Daren Dykes

Personal information
- Full name: Daren Lewis Dykes
- Date of birth: 28 April 1981 (age 45)
- Place of birth: Aylesbury, England
- Positions: Midfielder; forward;

Team information
- Current team: Kempston Rovers (First team coach)

Youth career
- 1997: Tottenham Hotspur
- 1997–1999: Leyton Orient

Senior career*
- Years: Team / Apps / (Gls)
- –2001: Newport Pagnell Town
- 2000–2002: Buckingham Town
- 2002–2003: Swindon Town / 2 / (0)
- 2002–2003: → Lincoln City (loan) / 3 / (0)
- 2003–2004: Buckingham Town
- 2005–2006: Stotfold
- 2006–2008: Stony Stratford Town /  / (37)
- 2008–2009: Rugby Town / 5 / (0)
- 2008–2009: Halesowen Town
- 2008–2009: Rugby Town
- 2008–2009: →Buckingham Town (loan)
- 2009–2013: Newport Pagnell Town

= Daren Dykes =

English footballer (born 1981)

Daren Dykes (born 28 April 1981) is an English footballer. He played professionally as an attacking midfielder for Swindon Town and Lincoln City. He is first team coach at Kempston Rovers.

==Career==

===Early career===
Dykes began his career on the books of Tottenham Hotspur as a schoolboy until he was 15 before joining the youth set-up at Leyton Orient where he remained until he was 17. He moved into non-league football with Newport Pagnell Town before joining Buckingham Town in January 2001.

===League career===
A series of impressive performances for Buckingham saw Dykes attract the attention of scouts from the Football League and in July 2002 joined Swindon Town initially on trial before agreeing a one-year contract. He made his Swindon debut as a substitute in the 2–1 defeat to Wycombe Wanderers in the Football League Cup on 11 September 2002 and made a further two appearances in the Football League Trophy before joining Lincoln City on loan in December 2002. He was immediately inserted into the first team, making his Football League debut as a substitute in the 1–1 away draw with York City on 20 December 2002. After starting Lincoln's next two games, he was dropped to the bench and his loan deal was not renewed. Returning to Swindon, Dykes made two further league appearances before being released at the end of the season.
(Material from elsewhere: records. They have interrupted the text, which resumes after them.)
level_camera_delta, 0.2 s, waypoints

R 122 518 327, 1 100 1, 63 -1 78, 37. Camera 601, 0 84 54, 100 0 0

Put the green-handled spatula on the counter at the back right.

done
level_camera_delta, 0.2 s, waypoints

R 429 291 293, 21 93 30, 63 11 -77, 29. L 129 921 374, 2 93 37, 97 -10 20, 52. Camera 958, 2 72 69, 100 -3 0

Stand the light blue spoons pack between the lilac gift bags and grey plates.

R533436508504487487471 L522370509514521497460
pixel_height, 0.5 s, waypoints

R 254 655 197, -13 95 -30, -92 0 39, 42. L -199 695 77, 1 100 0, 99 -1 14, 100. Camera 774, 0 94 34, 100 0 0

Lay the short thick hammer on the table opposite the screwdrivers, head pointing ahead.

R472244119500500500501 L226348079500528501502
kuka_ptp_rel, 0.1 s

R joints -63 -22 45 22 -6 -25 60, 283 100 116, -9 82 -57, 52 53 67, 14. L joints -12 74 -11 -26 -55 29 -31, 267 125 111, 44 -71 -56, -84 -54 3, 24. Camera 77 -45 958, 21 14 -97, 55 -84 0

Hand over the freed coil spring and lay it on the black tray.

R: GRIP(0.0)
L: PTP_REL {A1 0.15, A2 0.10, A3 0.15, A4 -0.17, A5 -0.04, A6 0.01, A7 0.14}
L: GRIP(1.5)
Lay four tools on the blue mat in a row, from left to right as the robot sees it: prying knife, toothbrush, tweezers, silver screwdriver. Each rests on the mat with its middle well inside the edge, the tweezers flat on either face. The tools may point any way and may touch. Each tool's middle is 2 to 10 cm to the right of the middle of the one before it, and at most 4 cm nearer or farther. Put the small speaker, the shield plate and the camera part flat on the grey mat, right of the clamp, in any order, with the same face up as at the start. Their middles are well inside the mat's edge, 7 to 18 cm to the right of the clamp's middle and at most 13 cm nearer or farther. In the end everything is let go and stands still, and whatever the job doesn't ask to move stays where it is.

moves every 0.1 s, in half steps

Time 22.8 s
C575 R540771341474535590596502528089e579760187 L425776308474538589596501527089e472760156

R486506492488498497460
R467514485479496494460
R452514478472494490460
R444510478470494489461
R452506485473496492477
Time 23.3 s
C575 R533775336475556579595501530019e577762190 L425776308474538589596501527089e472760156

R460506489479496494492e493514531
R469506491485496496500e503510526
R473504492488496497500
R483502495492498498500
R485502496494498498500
===Return to non-League football===
Following his release by Swindon, Dykes had an unsuccessful trial with Maltese side Marsaxlokk before returning to Buckingham Town. He would make only five appearances, two in the United Counties League and three in the FA Cup, in his return to the club before suffering a serious cruciate ligament injury in the 2–0 FA Cup victory over Ford Sports Daventry on 30 August 2003. The injury would keep him out of action for over two years.

In November 2005 he made a return to the United Counties League, scoring on his debut for Stotfold in the 3–1 victory over St Ives Town on 22 November 2005. He joined Stony Stratford Town ahead of the 2006–2007 season. Playing in a more advanced role, he was a regular goalscorer for the club, netting a total of 22 goals in his first season, though only 10 of these came in the league. The following season saw him reach a total of 38 goals in all competitions, with 27 in the league.

In June 2008 he moved up the non-league pyramid joining Rugby Town, debuting in the 2–0 away defeat to Bedford Town on 25 August 2008. Rugby's manager Rod Brown moved to Bromsgrove Rovers at the beginning of September 2008 with Tony Dobson appointed in his place. Dykes quickly moved on from Rugby Town, linking up with his one-time Buckingham Town manager Morell Maison at Halesowen Town. His spell at Rugby comprised a total of seven games, five in the league, and two goals, both of which came in the 5–3 FA Cup 1st Qualifying Round Replay home victory over Friar Lane & Epworth on 16 September 2008. However, he made only a single appearance for Halesowen before returning to Rugby where injury restricted his outings and he temporarily linked up with former club Buckingham Town to gain fitness. He returned to Newport Pagnell Town at the start of the 2009–2010 season, scoring on his debut in the 1–1 home draw with Boston Town on 8 August 2009.

In November 2013, he was appointed assistant manager to his erstwhile forward partner Darren Lynch at Newport Pagnell Town, a role he held until family commitments resulted in his resignation in September 2016. On 16 December 2016, he was announced as the new first team coach of Kempston Rovers.